A Pilot Study of the Effect of Minocycline on Cerebrospinal Fluid HIV-1 Infection
Information source: University of California, San Francisco
ClinicalTrials.gov processed this data on August 23, 2015 Link to the current ClinicalTrials.gov record.
Condition(s) targeted: HIV Infection
Intervention: Minocycline (Drug)
Phase: N/A
Status: Completed
Sponsored by: University of California, San Francisco Official(s) and/or principal investigator(s): Richard W Price, MD, Principal Investigator, Affiliation: University of California, San Francisco
Summary
This will be an uncontrolled, open-labelled pilot study exploring whether minocycline has a
measurable and selective effect on HIV infection of the central nervous system.
Clinical Details
Official title: A Pilot Study of the Effect of Minocycline on Cerebrospinal Fluid HIV-1 Infection
Study design: Observational Model: Case-Only, Time Perspective: Prospective
Detailed description:
This study is founded on a sequence of related hypotheses: 1. inflammatory responses related
to activation of macrophages importantly contribute to the magnitude of CNS HIV infection by
increasing the local production of viral progeny; 2. the tetracycline, minocycline, has
anti-inflammatory properties which likely underlie studies showing that this drug can
inhibit HIV-1 infection in macrophages and microglia in vitro and reduce simian
immunodeficiency virus (SIV) encephalitis in macaques; 3. by reducing CNS
monocyte/macrophage/microglial activation, minocycline will therefore reduce CNS HIV
infection; 4. CSF will reflect or parallel (and thus serve as a 'model' of) brain infection
and inflammation in this setting; 5. therefore, longitudinal CSF monitoring can assess the
effect of minocycline on both CNS HIV infection and inflammation; 6. because the brain
injury underlying AIDS dementia complex (ADC) and its pathological substrate, HIV
encephalitis, critically involve inflammatory processes and, in the broad sense,
immunopathology, minocycline might eventually prove useful as an adjunct to antiviral
therapy in accelerating recovery from this condition (though importantly, this pilot study
will not include ADC patients).
This will be an uncontrolled, open-labelled pilot study exploring whether minocycline has a
measurable and selective effect on CSF HIV RNA concentration. There are no previous studies
examining this effect in humans. We define a priori a 'biologically meaningful' effect to be
an increase in the Δplasma-CSF HIV concentration of >0. 5 log10 copies/mL of HIV RNA (i. e. an
increase in the difference between plasma and CSF of >0. 5 log10 copies/mL of HIV RNA
compared to the baseline difference) in the face of unchanged or reduced plasma HIV RNA.

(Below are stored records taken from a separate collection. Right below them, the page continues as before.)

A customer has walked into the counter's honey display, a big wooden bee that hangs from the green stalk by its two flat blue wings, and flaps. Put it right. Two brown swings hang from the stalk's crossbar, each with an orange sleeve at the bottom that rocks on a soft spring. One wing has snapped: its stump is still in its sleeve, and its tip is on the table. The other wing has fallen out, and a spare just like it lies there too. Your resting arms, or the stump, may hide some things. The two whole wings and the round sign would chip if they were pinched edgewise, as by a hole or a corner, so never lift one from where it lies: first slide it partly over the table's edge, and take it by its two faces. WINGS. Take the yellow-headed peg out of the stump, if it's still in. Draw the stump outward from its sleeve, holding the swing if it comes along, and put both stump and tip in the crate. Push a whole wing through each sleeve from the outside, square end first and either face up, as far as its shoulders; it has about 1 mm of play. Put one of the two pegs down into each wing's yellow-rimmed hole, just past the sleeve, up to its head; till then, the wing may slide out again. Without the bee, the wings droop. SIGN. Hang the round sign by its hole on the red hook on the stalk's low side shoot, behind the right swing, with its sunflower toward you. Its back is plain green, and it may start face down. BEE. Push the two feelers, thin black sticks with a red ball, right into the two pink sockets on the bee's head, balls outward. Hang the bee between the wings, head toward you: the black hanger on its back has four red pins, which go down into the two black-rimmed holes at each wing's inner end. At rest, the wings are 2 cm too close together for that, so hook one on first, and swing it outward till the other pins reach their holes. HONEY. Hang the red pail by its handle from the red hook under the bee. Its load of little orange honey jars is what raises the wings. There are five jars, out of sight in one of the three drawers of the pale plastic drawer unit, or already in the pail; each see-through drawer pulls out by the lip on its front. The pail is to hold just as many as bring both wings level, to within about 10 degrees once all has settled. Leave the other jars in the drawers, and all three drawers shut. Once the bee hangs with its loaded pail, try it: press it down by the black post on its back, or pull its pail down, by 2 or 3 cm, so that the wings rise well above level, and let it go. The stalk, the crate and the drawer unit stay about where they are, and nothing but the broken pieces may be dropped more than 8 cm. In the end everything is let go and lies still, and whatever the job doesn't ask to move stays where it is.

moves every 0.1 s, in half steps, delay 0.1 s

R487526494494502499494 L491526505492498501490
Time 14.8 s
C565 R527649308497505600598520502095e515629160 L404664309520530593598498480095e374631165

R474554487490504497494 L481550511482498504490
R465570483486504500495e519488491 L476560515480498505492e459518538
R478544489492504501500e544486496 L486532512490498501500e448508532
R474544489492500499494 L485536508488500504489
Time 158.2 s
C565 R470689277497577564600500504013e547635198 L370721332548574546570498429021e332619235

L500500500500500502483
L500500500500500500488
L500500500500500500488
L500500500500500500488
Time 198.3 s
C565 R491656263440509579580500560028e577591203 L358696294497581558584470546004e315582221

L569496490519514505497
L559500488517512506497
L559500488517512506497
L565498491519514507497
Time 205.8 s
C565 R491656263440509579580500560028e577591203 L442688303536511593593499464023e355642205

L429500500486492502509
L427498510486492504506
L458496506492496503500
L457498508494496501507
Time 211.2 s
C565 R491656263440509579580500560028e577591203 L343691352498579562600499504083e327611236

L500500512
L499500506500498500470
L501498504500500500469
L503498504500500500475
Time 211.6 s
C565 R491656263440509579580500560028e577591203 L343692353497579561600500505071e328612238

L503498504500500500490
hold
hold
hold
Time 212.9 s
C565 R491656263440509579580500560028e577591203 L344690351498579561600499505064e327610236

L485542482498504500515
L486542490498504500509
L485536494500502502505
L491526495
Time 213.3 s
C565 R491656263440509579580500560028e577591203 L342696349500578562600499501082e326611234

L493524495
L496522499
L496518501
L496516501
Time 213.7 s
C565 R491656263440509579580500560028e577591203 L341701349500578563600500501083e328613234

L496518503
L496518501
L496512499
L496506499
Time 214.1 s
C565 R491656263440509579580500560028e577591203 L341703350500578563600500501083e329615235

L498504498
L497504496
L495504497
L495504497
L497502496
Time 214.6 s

Reductions in the absolute levels of CSF and plasma HIV as well as reductions in CSF
inflammatory markers and T cell activation will also be of interest.
This study will serve as an initial exploration of the possible therapeutic effect of
minocycline on CNS HIV infection. Our overall strategy is to begin with this pilot study,
and if the results look promising (biological effect and lack of toxicity), to use these
results to design a controlled trial, either as a single or multi-institutional study.
Additionally, this study shares an almost identical design with another proposed study
examining the effects of atorvastatin on CSF HIV infection. While neither of these studies
is controlled, they will yield pilot comparative results.
Eligibility
Minimum age: 18 Years.
Maximum age: N/A.
Gender(s): Both.
Criteria:
Inclusion Criteria:
1. HIV infection with plasma and CSF HIV RNA concentrations (using Roche Amplicor assay)
> 1,000 copies/ mL (available after baseline LP).
2. Off antiretroviral therapy (ART) for > 6 weeks before the study and no plans to begin
treatment for the study duration. (The decision of whether or not a subject takes
antiretroviral therapy will be made by the subject in consultation with his/her
primary care provider prior to screening for this study.)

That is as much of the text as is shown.